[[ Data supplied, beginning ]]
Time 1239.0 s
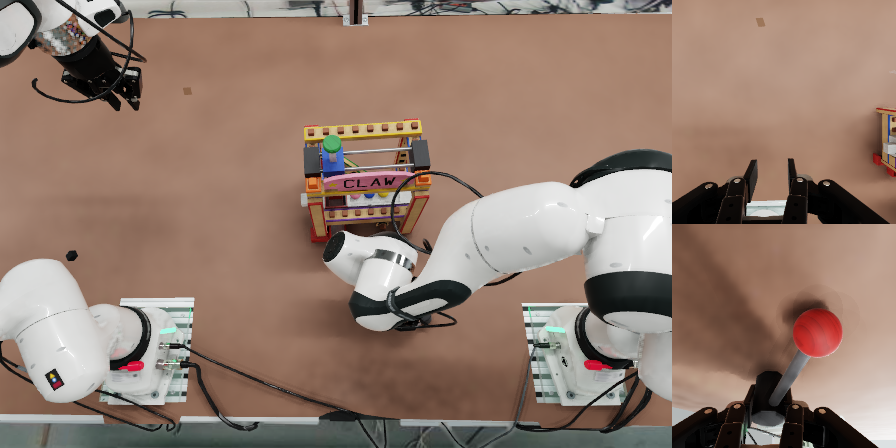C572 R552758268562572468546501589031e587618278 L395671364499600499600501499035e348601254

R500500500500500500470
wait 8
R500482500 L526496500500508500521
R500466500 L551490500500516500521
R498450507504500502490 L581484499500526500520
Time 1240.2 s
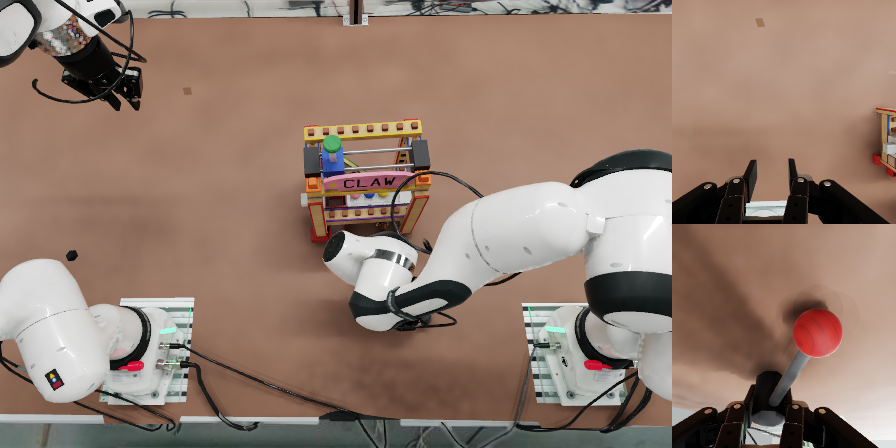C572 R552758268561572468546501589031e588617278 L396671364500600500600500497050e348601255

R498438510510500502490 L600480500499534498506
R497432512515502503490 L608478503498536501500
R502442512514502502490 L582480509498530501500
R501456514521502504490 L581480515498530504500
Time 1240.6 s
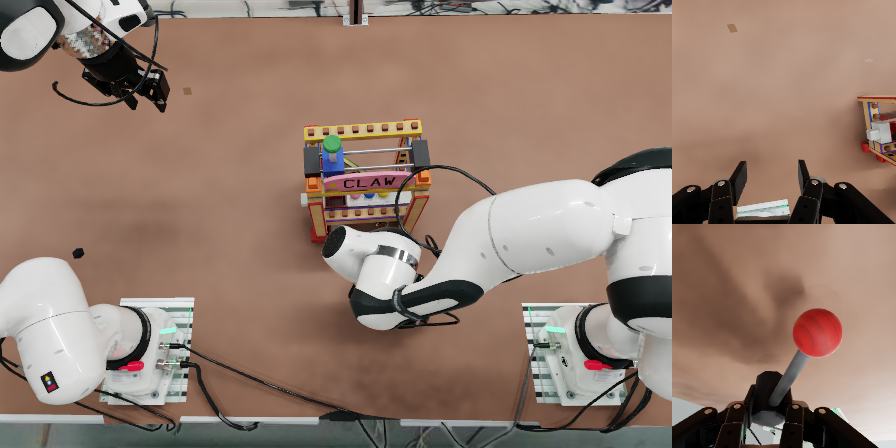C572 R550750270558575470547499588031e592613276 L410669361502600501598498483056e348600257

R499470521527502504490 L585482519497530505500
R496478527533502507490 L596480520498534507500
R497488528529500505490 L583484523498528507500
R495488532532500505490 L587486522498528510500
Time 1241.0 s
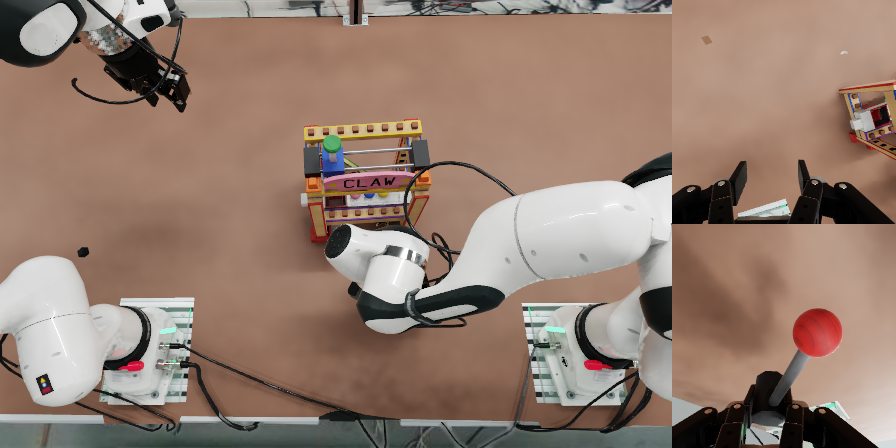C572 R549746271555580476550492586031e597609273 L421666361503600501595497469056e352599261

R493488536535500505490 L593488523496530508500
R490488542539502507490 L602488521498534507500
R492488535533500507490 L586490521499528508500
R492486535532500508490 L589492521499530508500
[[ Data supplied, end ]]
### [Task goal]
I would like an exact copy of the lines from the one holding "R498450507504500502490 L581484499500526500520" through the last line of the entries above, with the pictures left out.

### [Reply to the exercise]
R498450507504500502490 L581484499500526500520
Time 1240.2 s
C572 R552758268561572468546501589031e588617278 L396671364500600500600500497050e348601255

R498438510510500502490 L600480500499534498506
R497432512515502503490 L608478503498536501500
R502442512514502502490 L582480509498530501500
R501456514521502504490 L581480515498530504500
Time 1240.6 s
C572 R550750270558575470547499588031e592613276 L410669361502600501598498483056e348600257

R499470521527502504490 L585482519497530505500
R496478527533502507490 L596480520498534507500
R497488528529500505490 L583484523498528507500
R495488532532500505490 L587486522498528510500
Time 1241.0 s
C572 R549746271555580476550492586031e597609273 L421666361503600501595497469056e352599261

R493488536535500505490 L593488523496530508500
R490488542539502507490 L602488521498534507500
R492488535533500507490 L586490521499528508500
R492486535532500508490 L589492521499530508500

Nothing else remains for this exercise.